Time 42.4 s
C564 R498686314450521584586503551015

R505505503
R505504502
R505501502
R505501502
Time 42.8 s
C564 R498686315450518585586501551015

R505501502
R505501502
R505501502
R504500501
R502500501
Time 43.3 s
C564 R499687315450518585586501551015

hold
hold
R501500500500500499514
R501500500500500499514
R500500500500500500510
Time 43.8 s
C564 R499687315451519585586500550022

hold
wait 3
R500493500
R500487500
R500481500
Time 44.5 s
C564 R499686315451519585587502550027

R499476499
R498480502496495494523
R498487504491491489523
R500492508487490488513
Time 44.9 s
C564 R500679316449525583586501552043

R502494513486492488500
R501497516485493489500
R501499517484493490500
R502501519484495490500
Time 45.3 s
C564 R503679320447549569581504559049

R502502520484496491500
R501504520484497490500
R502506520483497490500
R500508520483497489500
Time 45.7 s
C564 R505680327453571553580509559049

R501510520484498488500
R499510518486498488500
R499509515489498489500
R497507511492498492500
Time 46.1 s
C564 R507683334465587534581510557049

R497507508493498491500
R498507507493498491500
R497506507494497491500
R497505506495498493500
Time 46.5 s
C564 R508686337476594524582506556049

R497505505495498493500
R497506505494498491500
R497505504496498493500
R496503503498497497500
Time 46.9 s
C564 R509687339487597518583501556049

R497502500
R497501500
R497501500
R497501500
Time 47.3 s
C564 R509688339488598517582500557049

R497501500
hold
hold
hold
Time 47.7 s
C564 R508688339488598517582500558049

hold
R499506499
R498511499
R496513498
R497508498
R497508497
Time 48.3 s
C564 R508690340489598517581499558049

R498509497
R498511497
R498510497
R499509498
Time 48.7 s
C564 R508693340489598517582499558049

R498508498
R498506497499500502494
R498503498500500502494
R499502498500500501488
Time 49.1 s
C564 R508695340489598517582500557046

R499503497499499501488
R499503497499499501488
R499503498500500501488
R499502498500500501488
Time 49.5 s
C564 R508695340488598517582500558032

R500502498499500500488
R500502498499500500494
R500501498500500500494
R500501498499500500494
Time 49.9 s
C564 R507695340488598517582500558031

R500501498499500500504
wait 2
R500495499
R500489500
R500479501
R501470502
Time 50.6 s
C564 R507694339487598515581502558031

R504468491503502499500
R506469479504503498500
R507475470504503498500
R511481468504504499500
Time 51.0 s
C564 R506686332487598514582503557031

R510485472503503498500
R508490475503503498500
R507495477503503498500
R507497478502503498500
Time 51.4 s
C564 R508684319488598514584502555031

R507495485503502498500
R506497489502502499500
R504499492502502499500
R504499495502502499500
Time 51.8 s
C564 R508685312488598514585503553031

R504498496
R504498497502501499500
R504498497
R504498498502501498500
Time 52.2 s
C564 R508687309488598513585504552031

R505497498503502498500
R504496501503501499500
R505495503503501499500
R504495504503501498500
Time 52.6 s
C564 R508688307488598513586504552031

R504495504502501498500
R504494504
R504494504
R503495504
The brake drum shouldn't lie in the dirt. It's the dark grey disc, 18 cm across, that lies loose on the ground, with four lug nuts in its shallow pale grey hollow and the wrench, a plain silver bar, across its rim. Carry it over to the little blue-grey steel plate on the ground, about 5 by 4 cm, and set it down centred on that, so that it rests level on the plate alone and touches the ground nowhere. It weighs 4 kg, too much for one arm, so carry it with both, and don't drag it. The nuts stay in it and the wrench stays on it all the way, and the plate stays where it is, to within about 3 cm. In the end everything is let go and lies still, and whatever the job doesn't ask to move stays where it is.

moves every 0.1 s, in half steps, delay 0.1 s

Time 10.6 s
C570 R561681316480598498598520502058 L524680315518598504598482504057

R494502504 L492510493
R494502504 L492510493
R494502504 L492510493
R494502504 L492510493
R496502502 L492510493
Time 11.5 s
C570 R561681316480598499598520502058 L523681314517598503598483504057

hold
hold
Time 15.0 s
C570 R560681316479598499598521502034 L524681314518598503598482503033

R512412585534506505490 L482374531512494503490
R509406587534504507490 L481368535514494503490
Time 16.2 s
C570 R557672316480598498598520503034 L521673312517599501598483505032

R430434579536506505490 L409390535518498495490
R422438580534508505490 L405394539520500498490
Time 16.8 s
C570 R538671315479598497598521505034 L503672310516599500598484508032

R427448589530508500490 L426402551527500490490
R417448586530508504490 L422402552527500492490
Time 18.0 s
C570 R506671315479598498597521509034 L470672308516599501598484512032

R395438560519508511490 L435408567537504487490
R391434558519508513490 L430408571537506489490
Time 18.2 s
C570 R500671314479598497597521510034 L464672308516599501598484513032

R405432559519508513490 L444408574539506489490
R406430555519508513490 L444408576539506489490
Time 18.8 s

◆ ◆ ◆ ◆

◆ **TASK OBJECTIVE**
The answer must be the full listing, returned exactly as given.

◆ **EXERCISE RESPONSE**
Time 42.4 s
C564 R498686314450521584586503551015

R505505503
R505504502
R505501502
R505501502
Time 42.8 s
C564 R498686315450518585586501551015

R505501502
R505501502
R505501502
R504500501
R502500501
Time 43.3 s
C564 R499687315450518585586501551015

hold
hold
R501500500500500499514
R501500500500500499514
R500500500500500500510
Time 43.8 s
C564 R499687315451519585586500550022

hold
wait 3
R500493500
R500487500
R500481500
Time 44.5 s
C564 R499686315451519585587502550027

R499476499
R498480502496495494523
R498487504491491489523
R500492508487490488513
Time 44.9 s
C564 R500679316449525583586501552043

R502494513486492488500
R501497516485493489500
R501499517484493490500
R502501519484495490500
Time 45.3 s
C564 R503679320447549569581504559049

R502502520484496491500
R501504520484497490500
R502506520483497490500
R500508520483497489500
Time 45.7 s
C564 R505680327453571553580509559049

R501510520484498488500
R499510518486498488500
R499509515489498489500
R497507511492498492500
Time 46.1 s
C564 R507683334465587534581510557049

R497507508493498491500
R498507507493498491500
R497506507494497491500
R497505506495498493500
Time 46.5 s
C564 R508686337476594524582506556049

R497505505495498493500
R497506505494498491500
R497505504496498493500
R496503503498497497500
Time 46.9 s
C564 R509687339487597518583501556049

R497502500
R497501500
R497501500
R497501500
Time 47.3 s
C564 R509688339488598517582500557049

R497501500
hold
hold
hold
Time 47.7 s
C564 R508688339488598517582500558049

hold
R499506499
R498511499
R496513498
R497508498
R497508497
Time 48.3 s
C564 R508690340489598517581499558049

R498509497
R498511497
R498510497
R499509498
Time 48.7 s
C564 R508693340489598517582499558049

R498508498
R498506497499500502494
R498503498500500502494
R499502498500500501488
Time 49.1 s
C564 R508695340489598517582500557046

R499503497499499501488
R499503497499499501488
R499503498500500501488
R499502498500500501488
Time 49.5 s
C564 R508695340488598517582500558032

R500502498499500500488
R500502498499500500494
R500501498500500500494
R500501498499500500494
Time 49.9 s
C564 R507695340488598517582500558031

R500501498499500500504
wait 2
R500495499
R500489500
R500479501
R501470502
Time 50.6 s
C564 R507694339487598515581502558031

R504468491503502499500
R506469479504503498500
R507475470504503498500
R511481468504504499500
Time 51.0 s
C564 R506686332487598514582503557031

R510485472503503498500
R508490475503503498500
R507495477503503498500
R507497478502503498500
Time 51.4 s
C564 R508684319488598514584502555031

R507495485503502498500
R506497489502502499500
R504499492502502499500
R504499495502502499500
Time 51.8 s
C564 R508685312488598514585503553031

R504498496
R504498497502501499500
R504498497
R504498498502501498500
Time 52.2 s
C564 R508687309488598513585504552031

R505497498503502498500
R504496501503501499500
R505495503503501499500
R504495504503501498500
Time 52.6 s
C564 R508688307488598513586504552031

R504495504502501498500
R504494504
R504494504
R503495504
The brake drum shouldn't lie in the dirt. It's the dark grey disc, 18 cm across, that lies loose on the ground, with four lug nuts in its shallow pale grey hollow and the wrench, a plain silver bar, across its rim. Carry it over to the little blue-grey steel plate on the ground, about 5 by 4 cm, and set it down centred on that, so that it rests level on the plate alone and touches the ground nowhere. It weighs 4 kg, too much for one arm, so carry it with both, and don't drag it. The nuts stay in it and the wrench stays on it all the way, and the plate stays where it is, to within about 3 cm. In the end everything is let go and lies still, and whatever the job doesn't ask to move stays where it is.

moves every 0.1 s, in half steps, delay 0.1 s

Time 10.6 s
C570 R561681316480598498598520502058 L524680315518598504598482504057

R494502504 L492510493
R494502504 L492510493
R494502504 L492510493
R494502504 L492510493
R496502502 L492510493
Time 11.5 s
C570 R561681316480598499598520502058 L523681314517598503598483504057

hold
hold
Time 15.0 s
C570 R560681316479598499598521502034 L524681314518598503598482503033

R512412585534506505490 L482374531512494503490
R509406587534504507490 L481368535514494503490
Time 16.2 s
C570 R557672316480598498598520503034 L521673312517599501598483505032

R430434579536506505490 L409390535518498495490
R422438580534508505490 L405394539520500498490
Time 16.8 s
C570 R538671315479598497598521505034 L503672310516599500598484508032

R427448589530508500490 L426402551527500490490
R417448586530508504490 L422402552527500492490
Time 18.0 s
C570 R506671315479598498597521509034 L470672308516599501598484512032

R395438560519508511490 L435408567537504487490
R391434558519508513490 L430408571537506489490
Time 18.2 s
C570 R500671314479598497597521510034 L464672308516599501598484513032

R405432559519508513490 L444408574539506489490
R406430555519508513490 L444408576539506489490
Time 18.8 s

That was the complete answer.